Regexps for reverse engineering?

gav on 2004-10-16T18:33:09

I got roped into trying to help a friend of a friend extract some reports from their billing application data. I got given a 26 meg data file to play with, and some digging with 'strings' helped me find bits of data mixed in with the binary gibberish. I came up with the following code:

my $person  = qr/[\x08\x09]([A-Z]{8})/;
my $lo      = qr/[\x00-x20]{1,3}/;
my $id      = qr/OH${lo}7${lo}(\d{5})${lo}AA/;
my $date    = qr/\x06(\d\d)(\d\d)(\d\d)/;
my $time    = qr/\x08(\d\d):(\d\d):(\d\d)/;
my $money   = qr/([1-9]\d+\.\d\d)/;
my $chars   = qr/[\x20-\x7E]+?/;
my $desc    = qr/\x17($chars)\x00/;

while ($data =~ /$person.*?$id.*?$date.*?$desc.*?$time.*?$time.*?$money/gs) {
    my ($p_id, $r_id, $d, $text, $t1, $t2, $cost) 
        = ($1, $2, "$3/$4/$5", $6, "$7:$8:$9", "$10:$11:$12", $13);
    print "$p_id: $r_id -- $d $t1 -> $t2 -- [$text] \$$cost\n";
}

I was happy, I'd got back a bunch of records that looked sensible. The problem was that I wasn't getting some of the records that I saw in the file. Changing my $person to qr/[\x08\x09](G[A-Z]{7})/ or qr/[\x08\x09](S[A-Z]{7})/ gives me a bunch of different records. But why would (S[A-Z]{7}) give different results than ([A-Z]{8})?. I'm stumped.


three regexen

wickline on 2004-10-17T20:43:49

> Changing my $person to
>    qr/[\x08\x09](G[A-Z]{7})/
> or
>    qr/[\x08\x09](S[A-Z]{7})/
> gives me a bunch of different records. But why would
>    (S[A-Z]{7})
> give different results than
>    ([A-Z]{8})
> ?. I'm stumped.
I'm not sure if I'm misreading this, but it looks like you have three different regular expressions there:
    qr/  G [A-Z]{7}  /x
    qr/  S [A-Z]{7}  /x
    qr/    [A-Z]{8}  /x
I would expect the three of them to match different values. The first one matches eight-letter uc words starting with 'G'. The second matches eight letter uc words starting with 'S'. The final regex matches eight letter uc words starting with any letter.
    GABCDEFG    matches first and third
    SABCDEFG    matches second and third
    ABCDEFGH    matches only the third
... or am I missing the point?

-matt

Re:three regexen

gav on 2004-10-17T21:02:15

> I would expect the three of them to match different values. The first one matches eight-letter uc words starting with 'G'. The second matches eight letter uc words starting with 'S'. The final regex matches eight letter uc words starting with any letter.

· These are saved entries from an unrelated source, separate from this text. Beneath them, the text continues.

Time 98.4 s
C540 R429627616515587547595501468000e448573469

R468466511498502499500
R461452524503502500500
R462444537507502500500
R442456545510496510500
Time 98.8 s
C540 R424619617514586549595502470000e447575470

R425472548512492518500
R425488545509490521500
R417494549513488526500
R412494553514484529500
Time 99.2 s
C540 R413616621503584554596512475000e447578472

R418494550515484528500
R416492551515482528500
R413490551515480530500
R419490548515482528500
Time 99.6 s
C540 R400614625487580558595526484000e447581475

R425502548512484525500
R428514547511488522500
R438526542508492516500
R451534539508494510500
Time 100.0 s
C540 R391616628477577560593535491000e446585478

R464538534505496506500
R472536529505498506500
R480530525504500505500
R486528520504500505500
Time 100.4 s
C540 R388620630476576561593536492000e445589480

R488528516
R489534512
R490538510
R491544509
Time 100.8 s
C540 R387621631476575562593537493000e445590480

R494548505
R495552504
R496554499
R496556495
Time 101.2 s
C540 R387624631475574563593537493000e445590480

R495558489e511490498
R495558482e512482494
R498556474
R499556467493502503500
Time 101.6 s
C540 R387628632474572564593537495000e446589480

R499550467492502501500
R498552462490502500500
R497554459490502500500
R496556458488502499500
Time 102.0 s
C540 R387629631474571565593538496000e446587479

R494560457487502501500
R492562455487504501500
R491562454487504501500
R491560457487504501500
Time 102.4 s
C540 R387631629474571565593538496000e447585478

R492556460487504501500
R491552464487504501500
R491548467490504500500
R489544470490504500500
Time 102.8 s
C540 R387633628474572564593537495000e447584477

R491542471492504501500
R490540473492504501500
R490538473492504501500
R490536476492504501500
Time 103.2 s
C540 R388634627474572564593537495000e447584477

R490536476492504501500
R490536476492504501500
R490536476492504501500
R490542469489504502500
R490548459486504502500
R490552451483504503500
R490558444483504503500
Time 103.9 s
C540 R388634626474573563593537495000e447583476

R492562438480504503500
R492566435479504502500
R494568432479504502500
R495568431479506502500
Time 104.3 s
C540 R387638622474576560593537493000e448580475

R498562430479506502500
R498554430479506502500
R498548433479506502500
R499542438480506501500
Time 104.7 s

Sorry for not being clear. I'd expect /S[A-Z]{7}/ to be a subset of the matches from /[A-Z]{8}/ but instead the latter isn't returning some of the results the former does.

Re:three regexen

wickline on 2004-10-17T21:12:13

That would match my expectation as well. Are you 100% positive that there is no other difference in the two regexen (or the two scripts)?

If so, I'd be stumped too :/

-matt

Re:three regexen

n1vux on 2004-10-18T15:08:27

Glad to see /x modifier there. /S[A-Z]{7}/ should be a subset of /[A-Z]{7}/, in particular the subset /(?=S)[A-Z]{7}/. If it isn't, it could be a bug in the backtracking logic ... or an issue with binmode?

If there is any possibility of accented 'national' characters (which there always is in unconstrained data) '\w' is much preferred to [A-Za-z] or [A-Z]/i.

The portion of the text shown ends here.